Читаем Сочинения русского периода. Проза. Литературная критика. Том 3 полностью

Тут прекрасно передано то почти реальное и вместе с тем не этого мира давление, которое ощущается под действием такой поэзии. Но А.Л. Бем склонен объяснять это, кажется, какими-то лично-психологическими свойствами поэта, не замечая, что решающее значение тут имеет именно «бессмыслица» и «невнятица», сдвигающая планы привычного, благополучного в своей неподвижности мира.

Перед нами, кажется, единственный случай выхода за пределы искусства его же средствами. Так искомое преодоление литературы достигается не отказом от формы (ведущим к молчанию, к «белому листу»), но крайним развитием некоторых ее качеств.
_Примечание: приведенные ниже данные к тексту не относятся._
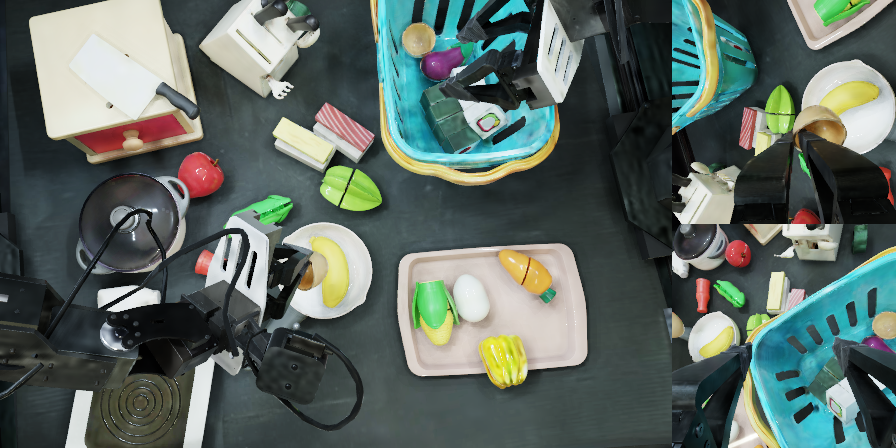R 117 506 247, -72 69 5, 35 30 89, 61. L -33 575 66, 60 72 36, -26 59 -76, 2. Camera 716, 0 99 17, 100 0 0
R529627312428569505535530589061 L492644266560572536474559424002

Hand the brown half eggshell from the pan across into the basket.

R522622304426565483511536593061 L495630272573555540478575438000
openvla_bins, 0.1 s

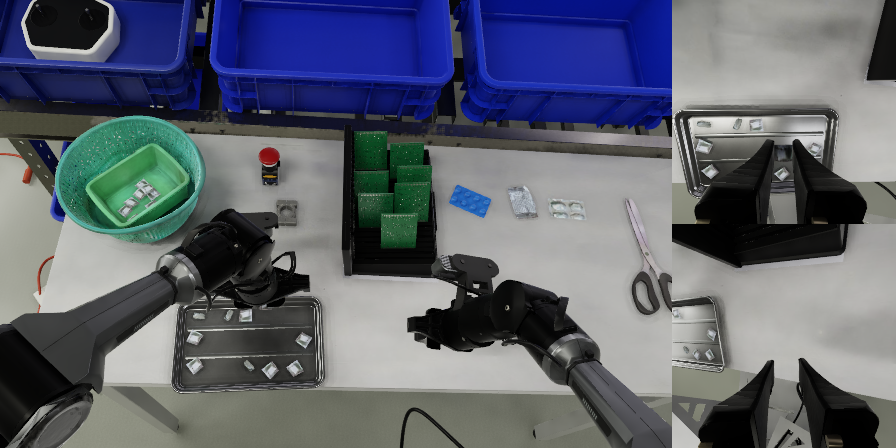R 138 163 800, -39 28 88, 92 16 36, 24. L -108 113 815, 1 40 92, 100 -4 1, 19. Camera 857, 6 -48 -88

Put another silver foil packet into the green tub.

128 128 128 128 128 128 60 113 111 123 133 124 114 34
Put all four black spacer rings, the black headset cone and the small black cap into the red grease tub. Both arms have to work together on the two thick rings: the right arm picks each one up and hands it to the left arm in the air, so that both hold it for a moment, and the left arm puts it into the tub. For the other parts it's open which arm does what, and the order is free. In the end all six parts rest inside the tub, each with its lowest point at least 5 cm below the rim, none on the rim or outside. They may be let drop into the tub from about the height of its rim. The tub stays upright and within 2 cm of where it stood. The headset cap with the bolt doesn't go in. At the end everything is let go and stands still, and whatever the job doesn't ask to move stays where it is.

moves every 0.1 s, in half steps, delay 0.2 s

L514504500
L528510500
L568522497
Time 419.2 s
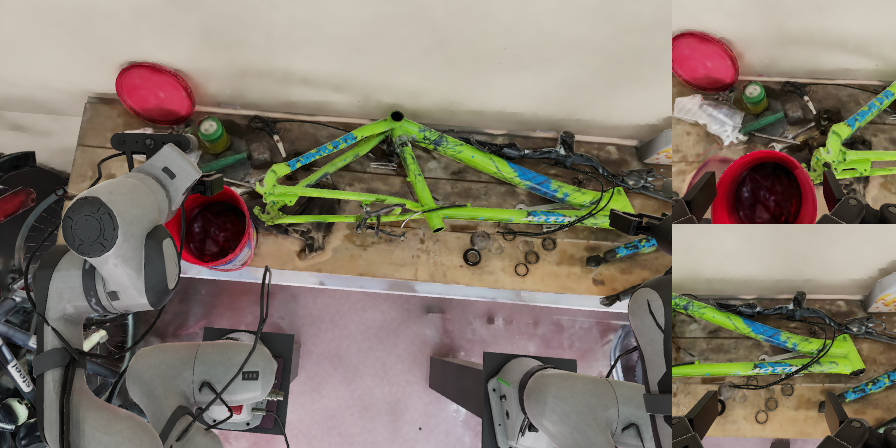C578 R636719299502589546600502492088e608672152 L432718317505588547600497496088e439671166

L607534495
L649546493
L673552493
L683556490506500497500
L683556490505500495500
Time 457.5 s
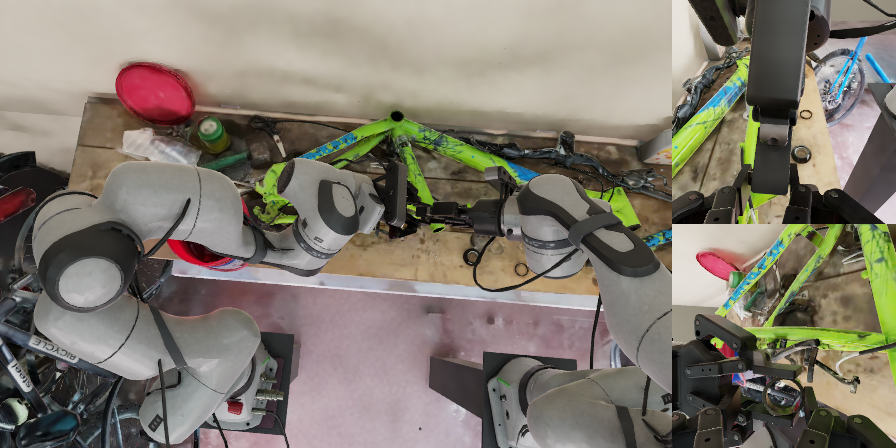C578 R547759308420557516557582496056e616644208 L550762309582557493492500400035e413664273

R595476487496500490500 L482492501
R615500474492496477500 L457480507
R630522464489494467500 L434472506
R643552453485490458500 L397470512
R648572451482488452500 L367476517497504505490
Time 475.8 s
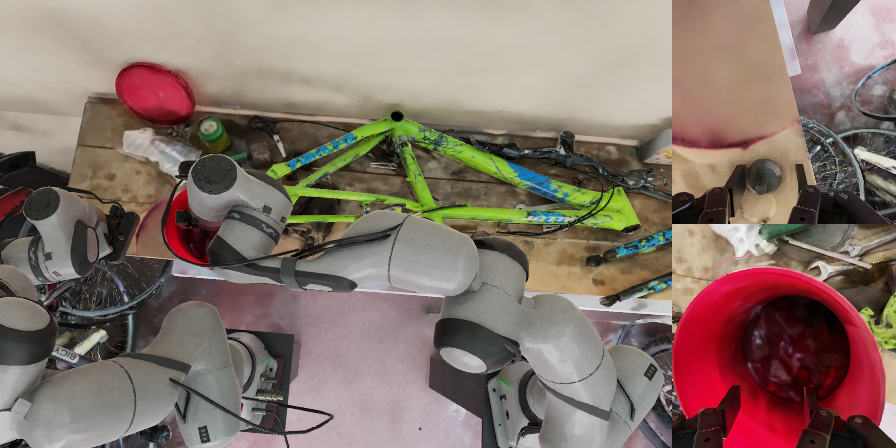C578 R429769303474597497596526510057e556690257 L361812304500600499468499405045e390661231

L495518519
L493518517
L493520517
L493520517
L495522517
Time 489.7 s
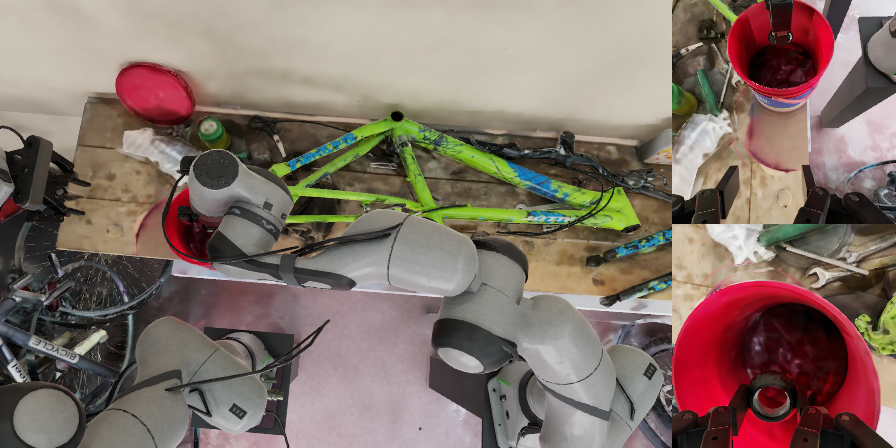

Средства эти вполне поддаются учету (см., напр., подробный анализ стиля Хлебникова, сделанный Р.О. Якобсоном: «Новейшая русская поэзия» Прага, 1921), но вместе с тем таинственны и мистически страшны. Впрочем, и таинственность эта, и страх ничего еще не разрешают по существу и не дают настоящего удовлетворения. Эстетика тут как бы ущерблена, и ущерб ее ничем не возмещается. Неудовлетворенность ролью художника, порывания к мирам иным подпадают под влияние стихийных сил подсознательного, овладевающего всецело искусством. И прав А.Л. Бем, называя книжку Мамченко «слишком немыслимой» и опасной; прав в конечном итоге, хотя, может быть, и совсем иное имел в виду, говоря это. Магия таких стихов подлинна, но безблагодатна.

И вот перед нами встает проблема, возможно ли такое искусство, которым владели бы силы не под-, но сверх-сознательного?..

«А СТИХ ЕЛИКО ПРОРИЦАЕТ...»

В. Вейдле в своей замечательной книге «Умирание искусства» на богатейшем материале доказывает, что главная причина кризиса современного искусства - оскудение веры. Предпосылкой тут служит аксиома о общих истоках всякого творчества, о религиозных основах искусства. Отсюда В. Вейдле делает заключение: «Искусство и культуру может сейчас спасти лишь сила, способная служебное и массовое одухотворить, а разобщенным личностям дать новое, вмещающее их в себя, осмысляющее их творческие усилия, единство. Такая сила, в каком бы облике она ни проявлялась, звалась до сих пор религией»[762].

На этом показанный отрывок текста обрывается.